Государственные учреждения не очень отличались от частных домов, там и сям были прорыты каналы шириной не менее чем десять кэн,[23] соединявшиеся с Невой. Набережные были выстланы крупными камнями. К реке спускались каменные лестницы, которыми пользовались для того, чтобы брать из Невы воду. Вдоль набережной тянулись железные перила. Через каналы были перекинуты каменные мостики. По обе стороны улиц через каждые двадцать кэн высились фонарные столбы с шестиугольными медными застекленными фонарями. По вечерам в них зажигали свечи. Это освобождало прохожих от необходимости ходить с фонарями. В Казани Кодаю тоже видел уличные фонари, но они не шли ни в какое сравнение с петербургскими.
Острова соединяли мосты. Самый большой мост — между Адмиралтейским и Васильевским островами — протянулся на сто двадцать кэн. Мосты через Неву представляли собой поставленные в ряд суда, соединенные друг с другом уложенными на палубах бревнами с настилом из толстых досок. Каждое судно закреплялось на месте тяжелыми якорями. По ночам проход по мостам запрещался. Ближайшие к берегам суда отводились в стороны, чтобы пропускать проплывавшие корабли. С проплывавших кораблей взимался, налог, соответствовавший примерно двадцати монам.[24]

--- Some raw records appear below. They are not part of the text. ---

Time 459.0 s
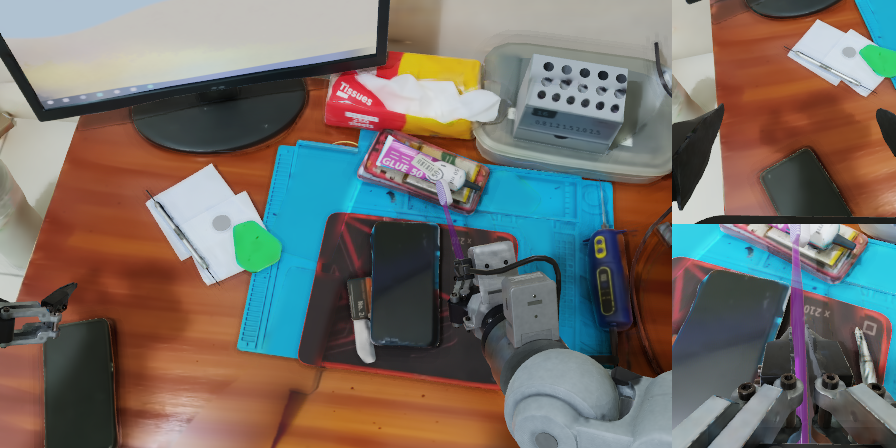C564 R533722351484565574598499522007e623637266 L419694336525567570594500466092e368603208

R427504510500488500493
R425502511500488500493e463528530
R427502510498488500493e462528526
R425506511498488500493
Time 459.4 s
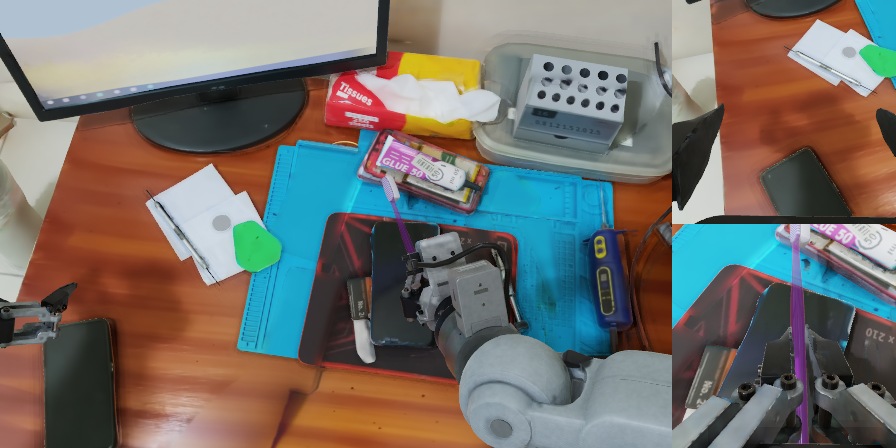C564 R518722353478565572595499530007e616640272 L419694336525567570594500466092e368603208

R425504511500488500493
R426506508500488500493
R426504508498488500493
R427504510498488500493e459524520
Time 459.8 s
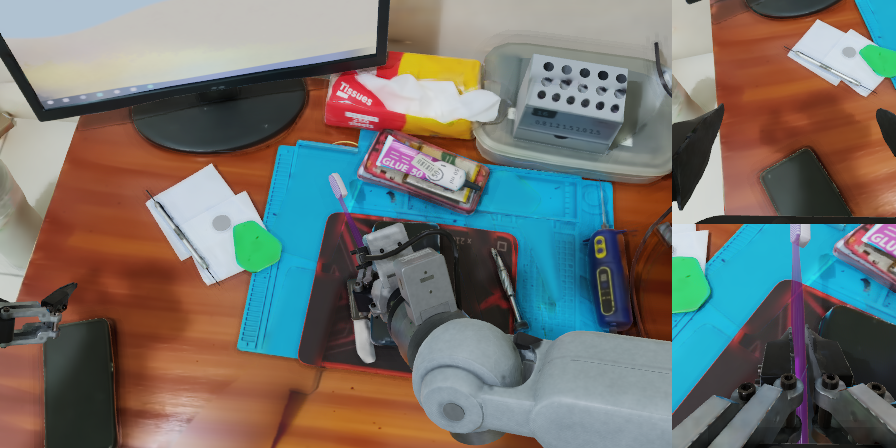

Царский дворец располагался на южном берегу Невы. Трехэтажная главная часть здания была построена из кирпича, крылья — из мрамора. В сторону Невы были обращены жерла двухсот пятидесяти пушек. На противоположном берегу высилась колокольня, которую можно было увидеть из любой точки Петербурга. Кодаю поражало буквально все, на чем останавливался его взгляд. Он ходил по улицам с рядами лавок, торговавших разными товарами, побывал в Петропавловском соборе, где захоронены останки царей. Там и днем и ночью стояли часовые с копьями, охраняя покой усопших. Облокотившись о перила моста, Кодаю глядел на проплывавшие караваны судов и думал: вот она какая — заморская страна!
По обе стороны реки возвышались каменные дома. Корабли по конструкции отличались от японских, были среди них и многомачтовые с красными флагами на реях — Кодаю решил, что это военные суда.
Отъезд Кодаю в Царское Село Лаксман назначил на восьмое мая.
— Сядешь в карету, — объяснил Лаксман, — и тебя доставят куда надо. Жилье и прислугу обеспечит Безбородко, которому передано прошение. Не исключено, что тебя примет сама императрица. Поэтому следовало бы прихватить национальное праздничное платье.
23
Кэн — мера длины, равная 1,8 м.
24
Мои — старинная мелкая монета достоинством в одну тысячную иены.